On the criminal side, media reports are that 12 dairy officials were found guilty of charges related to the melamine issue; 2 were sentenced to death, and the highest ranking official was sentenced to life in prison as part of a plea bargain deal. Prosecutors showed that officials at the companies involved learned of the problem in 2007 but did not recall any products until September, 2008. 
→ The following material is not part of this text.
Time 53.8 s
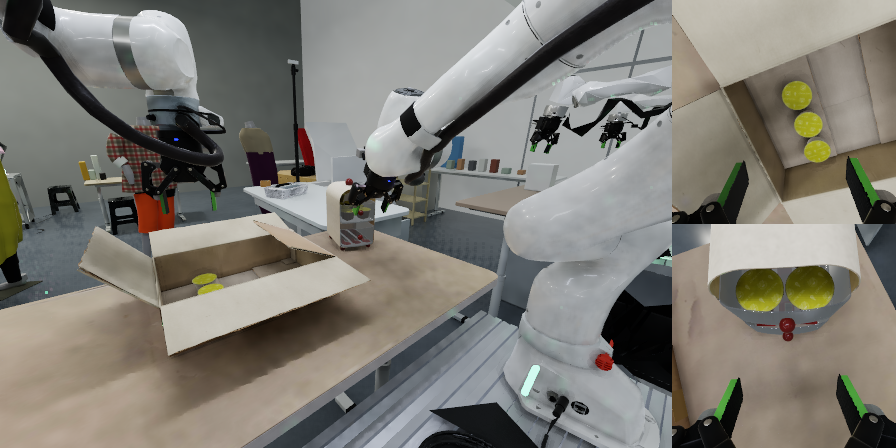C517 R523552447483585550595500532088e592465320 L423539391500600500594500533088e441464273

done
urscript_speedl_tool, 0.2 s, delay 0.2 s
In its latest update, FDA notes that there is no known threat of contamination in infant formula manufactured by companies that have met the requirements to sell such products in the United States.  In addition, the FDA -– in conjunction with state and local officials – continues to check Asian markets for food items that are imported from China and that could contain a significant amount of milk or milk proteins.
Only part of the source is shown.